Who's trying to break into my computer and why...??

[leoblob]

I'm running WIN2K SP3 on the IBM PC300GL in my signature. A couple weeks ago, I made this my "main computer," and at that time, I installed Zone Alarm. I use IE6 and my computer gets internet access via dial-up. It is not networked to any other computer. Everything works fine.

My question is, I'm amazed at the number of alerts I get from Zone Alarm, telling me that someone is trying to "get into" my computer... over 800 attempts in less than a month... what are the reasons why so many people are trying to get in? And what type of people are doing it? I can see their IP addresses, but of course, this tells me nothing. (I've since turned off the alert notifications since there are so many.)

I'm not interested in "going after" anyone, I'm just curious and amazed why there's so many attempts to get into my little, stand-alone computer... ???

[Michael1980]

I don't think it is anything serious. Just normal internet stuff, probably from scripts/ads.

[carbon_unit]

Those are just port probes. They are going on all the time but you just didn't know it until ZA told you about it.
They mostly come from infected computers trying to infect other easy targets.

[leoblob]

Wow, incredible there's that much traffic on the internet that's just noise/garbage (and that's not even including the spam).

[egibbs]

During worm storms I have seen several hundred hits an HOUR in my firewall logs.

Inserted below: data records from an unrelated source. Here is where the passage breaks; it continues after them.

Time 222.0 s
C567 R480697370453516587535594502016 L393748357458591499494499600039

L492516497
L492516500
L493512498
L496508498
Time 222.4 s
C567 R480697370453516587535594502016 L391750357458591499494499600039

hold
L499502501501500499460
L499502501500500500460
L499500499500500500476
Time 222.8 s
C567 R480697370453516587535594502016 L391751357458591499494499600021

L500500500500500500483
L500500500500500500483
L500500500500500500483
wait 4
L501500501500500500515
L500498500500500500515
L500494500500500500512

As was said, 99.9999999% of them are just infected machines automatically scanning for other machines to infect.

Which is why an unpatched, un-firewalled machine put on the internet is first infected within minutes, or sometimes seconds. And after a day or so it will have upwards of 50 different pieces of malware installed.

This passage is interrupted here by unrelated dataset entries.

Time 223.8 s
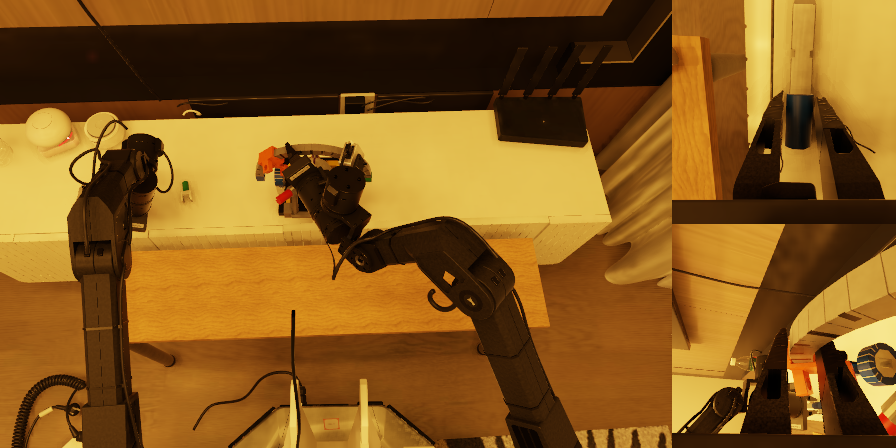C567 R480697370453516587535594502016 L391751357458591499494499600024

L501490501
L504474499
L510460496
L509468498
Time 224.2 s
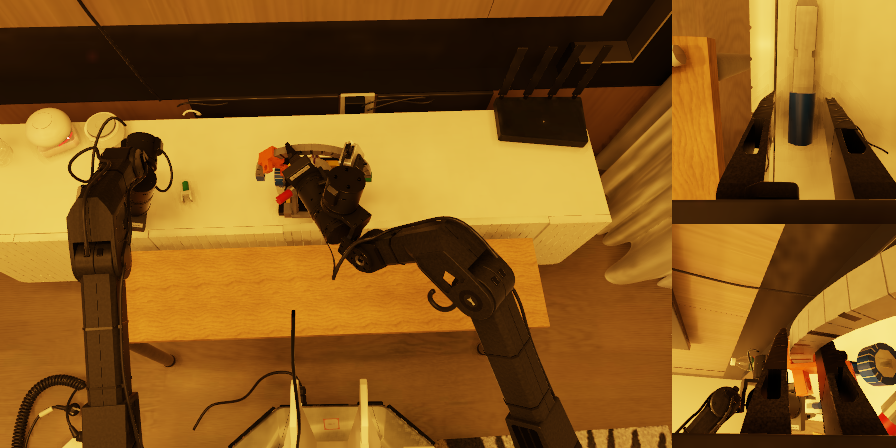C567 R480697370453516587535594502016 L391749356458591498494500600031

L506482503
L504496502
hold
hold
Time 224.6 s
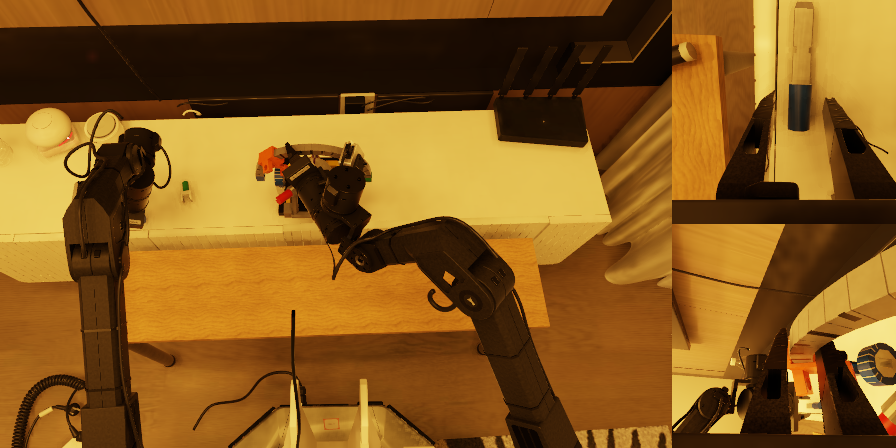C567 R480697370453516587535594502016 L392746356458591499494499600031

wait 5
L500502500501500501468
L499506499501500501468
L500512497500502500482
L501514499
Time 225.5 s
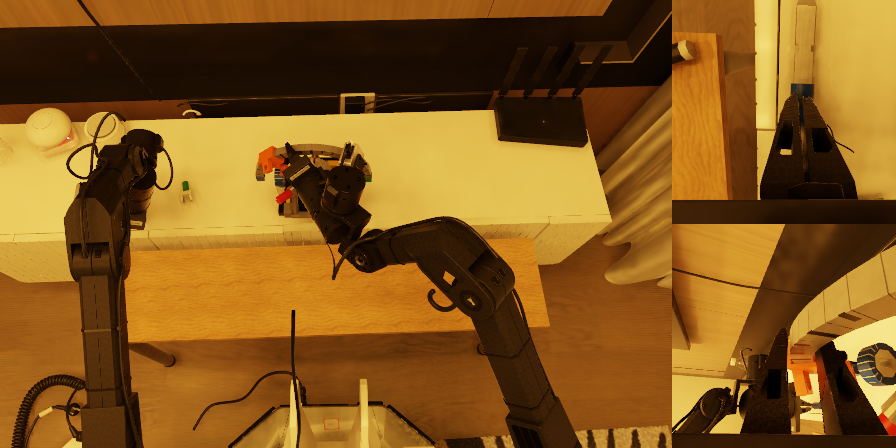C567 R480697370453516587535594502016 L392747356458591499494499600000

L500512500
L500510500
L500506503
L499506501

The internet is not a data superhighway. It's a sewer pipe.

Ed Gibbs

[doppelfish]

The internet is not a data superhighway. It's a sewer pipe.

Well said. And its contents are produced in much the same way.
I've been seeing portscans hitting my box after no more than 2 minutes after going online with it. I have my network stack tuned to 'play dead' on the common portscan traffic, thus making it pretty pointless to portscan my box, but I was seeing that traffic coming in over a long time. Either the crackers are pretty brain-dead, or it's actually an automated scan from infected boxen elsewhere (as already pointed out above). Biggest problem for me is that traffic keeps my modem awake.
If you can extract the source IP address from the traffic, some fun can be had using the IpLocator.

cheers,
-- fish

[egibbs]

You can also try connecting to the box using http, ftp, telnet, etc. Http usually brings up the default IIS "Insert your web page here" page, meaning the owner is running an internet server they know nothing about.

If you get in with telnet or ftp you can leave a file on their desktop telling them they are owned, and what to do about it. But that gets pretty boring after the first couple hundred, and even if you leave detailed instructions most of the time they are too clueless to follow them.

The solution is simple - ISPs should have a responsibility to shut off access for any box running a port scan, unless there is a [censored] good reason for it. Then they should contact the owner, tell them what the problem is, and work with them to clean the box and patch/firewall it. But that would cost a ton of money.

Ed Gibbs

[leoblob]

Wow! Very sad/interesting.

Question: Prior to installing WIN2K with Zone Alarm, I had been running WIN98SE (via dial-up) without Zone Alarm, for years, but never got any malware (I have Ad Aware free to check with). Was I just lucky, or is there something about WIN98SE that makes it less of a target??

[carbon_unit]

Win 98 is somewhat less of a target than win XP. Only because there is less of it out there on the internet.

[Toe]

The business I work at, we try very hard to prevent Spyware and the like getting in. But no matter what we do, some machine gets infected about once or twice a week. It's a pain in my [censored].


-Toe

[Kenn]

The business I work at, we try very hard to prevent Spyware and the like getting in. But no matter what we do, some machine gets infected about once or twice a week. It's a pain in my [censored].


-Toe

It's hard to prevent any when you have users who like to click "OK"

[BigWarpGuy]

Would one be safer if ones computer did not run Windows (any version)? I use eComStation on my desktop computer.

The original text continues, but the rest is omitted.